Analysis software

This section outlines the data analysis pipeline for the “One pot” Lightning Terminators™ (LT)

Introduction

This section outlines the data analysis pipeline for the “One pot” Lightning Terminators™ (LT) sequencing process. During each sequencing cycle, the Transformer MK3 prototype sequentially activates different LED light excitations. This process captures and stores four monochrome raw images corresponding to each fluorescent dye-labeled LT (Atto647-LT-dT, AF594-LT-dA, AF532-LT-dC, AF488-LT-dG).
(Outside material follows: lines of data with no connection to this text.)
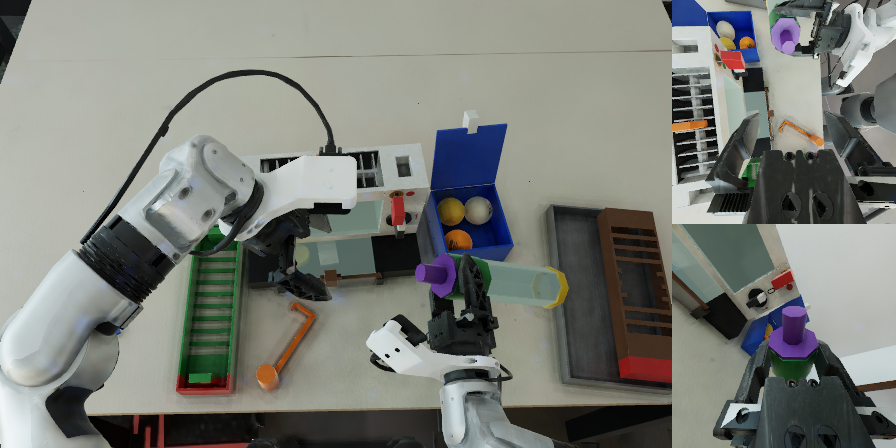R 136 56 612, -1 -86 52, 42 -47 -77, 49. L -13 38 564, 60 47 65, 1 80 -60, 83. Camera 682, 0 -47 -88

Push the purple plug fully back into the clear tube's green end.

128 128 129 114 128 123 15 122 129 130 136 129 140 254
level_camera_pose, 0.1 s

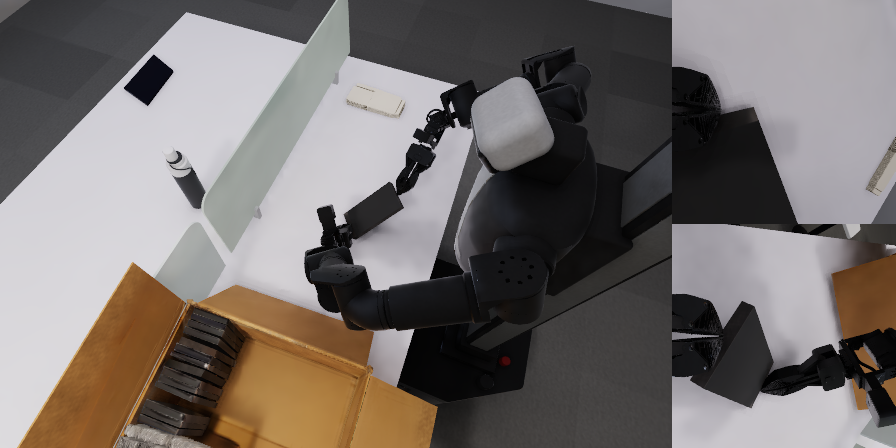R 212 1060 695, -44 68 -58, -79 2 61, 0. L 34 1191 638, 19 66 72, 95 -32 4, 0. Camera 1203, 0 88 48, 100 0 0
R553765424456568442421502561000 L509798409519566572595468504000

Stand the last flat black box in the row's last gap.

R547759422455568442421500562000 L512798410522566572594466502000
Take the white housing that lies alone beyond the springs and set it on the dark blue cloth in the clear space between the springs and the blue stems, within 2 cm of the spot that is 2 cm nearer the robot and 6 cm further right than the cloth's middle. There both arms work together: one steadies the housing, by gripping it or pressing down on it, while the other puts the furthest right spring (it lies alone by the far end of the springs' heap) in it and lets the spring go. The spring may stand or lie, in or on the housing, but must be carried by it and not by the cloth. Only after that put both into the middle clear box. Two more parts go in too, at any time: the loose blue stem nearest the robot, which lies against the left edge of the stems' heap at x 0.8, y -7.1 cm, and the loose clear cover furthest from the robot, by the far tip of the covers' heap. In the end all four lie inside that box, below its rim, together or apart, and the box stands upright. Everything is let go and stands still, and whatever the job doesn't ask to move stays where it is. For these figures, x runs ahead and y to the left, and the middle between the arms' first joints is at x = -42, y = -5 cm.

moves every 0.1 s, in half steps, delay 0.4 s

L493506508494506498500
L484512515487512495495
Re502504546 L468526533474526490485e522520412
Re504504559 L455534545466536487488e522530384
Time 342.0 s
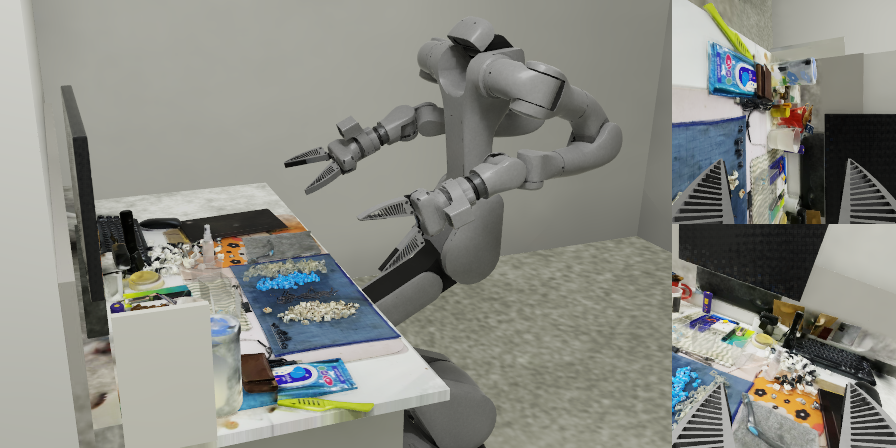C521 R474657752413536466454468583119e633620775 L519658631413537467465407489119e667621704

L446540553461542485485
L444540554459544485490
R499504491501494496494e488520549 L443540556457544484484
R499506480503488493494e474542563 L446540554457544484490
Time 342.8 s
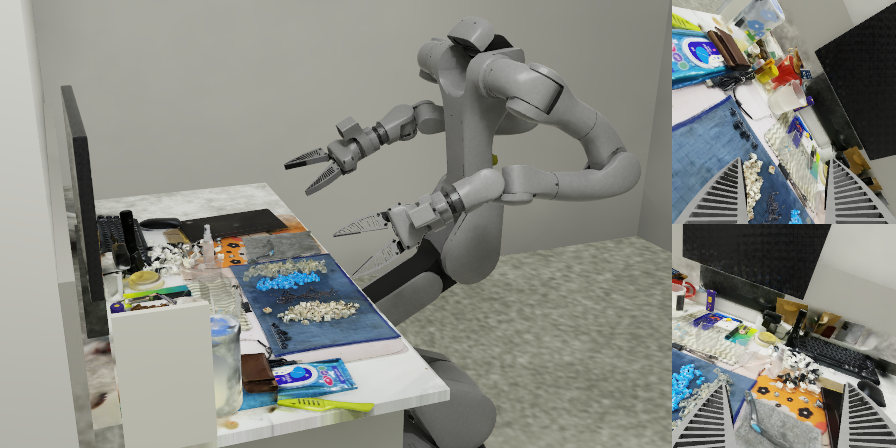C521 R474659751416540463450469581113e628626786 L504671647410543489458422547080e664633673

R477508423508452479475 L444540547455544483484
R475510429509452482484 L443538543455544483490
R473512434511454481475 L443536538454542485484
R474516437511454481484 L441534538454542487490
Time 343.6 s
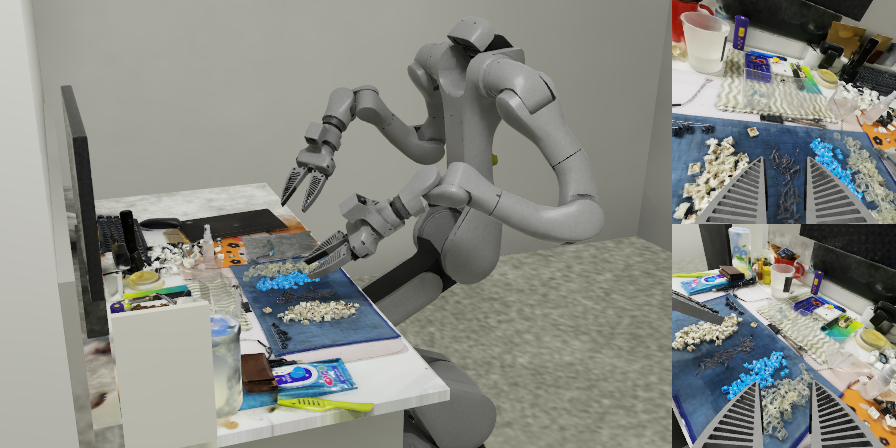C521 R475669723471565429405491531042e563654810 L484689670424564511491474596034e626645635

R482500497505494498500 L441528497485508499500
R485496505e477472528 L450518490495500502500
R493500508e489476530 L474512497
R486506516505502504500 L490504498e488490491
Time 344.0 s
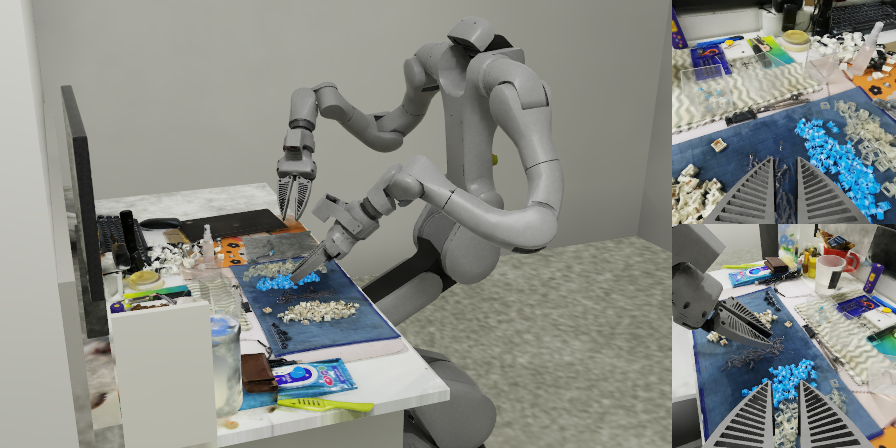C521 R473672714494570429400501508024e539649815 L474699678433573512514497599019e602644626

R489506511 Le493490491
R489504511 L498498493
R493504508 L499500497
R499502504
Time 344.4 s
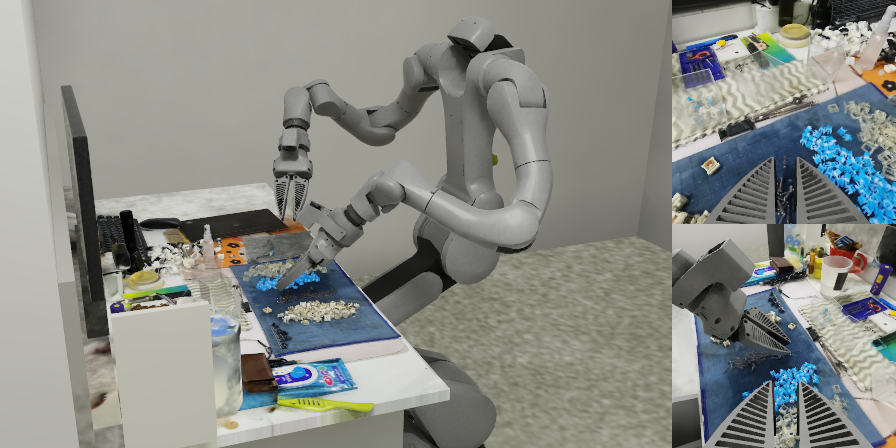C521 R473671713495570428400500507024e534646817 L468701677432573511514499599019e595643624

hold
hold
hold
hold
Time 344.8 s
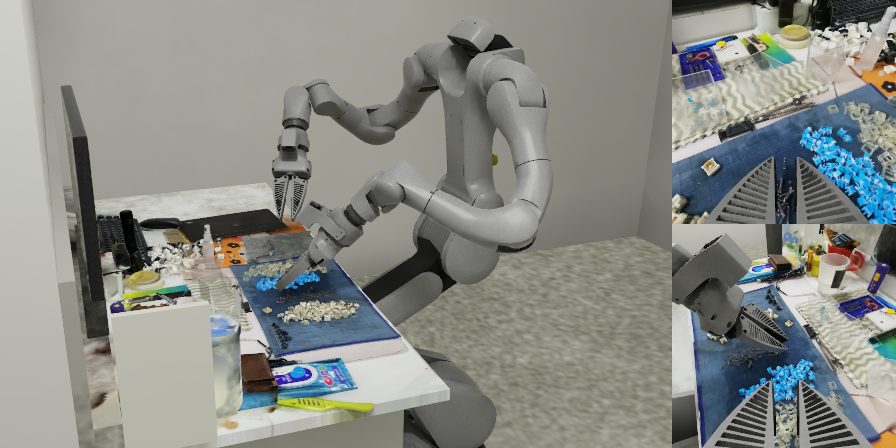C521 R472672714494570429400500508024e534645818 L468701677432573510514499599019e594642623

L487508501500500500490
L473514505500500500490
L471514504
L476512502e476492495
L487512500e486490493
The total number of images generated is equal to the number of cycles multiplied by four, representing the four distinct color channels.

Image Processing

The image processing module performs several critical functions:

  • Reading and Cropping raw images
  • Noise Reduction: Image binning and filtering
  • Correction Procedures: magnification correction, background normalization across different color channels, light illumination uniformity correction, cycle to cycle image registration (translation, rotation)
  • Defect Removal: Processes the well-registered images to eliminate surface scattering defects.
  • ROI Detection and Intensity Extraction: Utilizes the first cycle image set to identify each DNA cluster’s centroid (Region of Interest, ROI) and extracts intensity values at each cycle for subsequent analysis.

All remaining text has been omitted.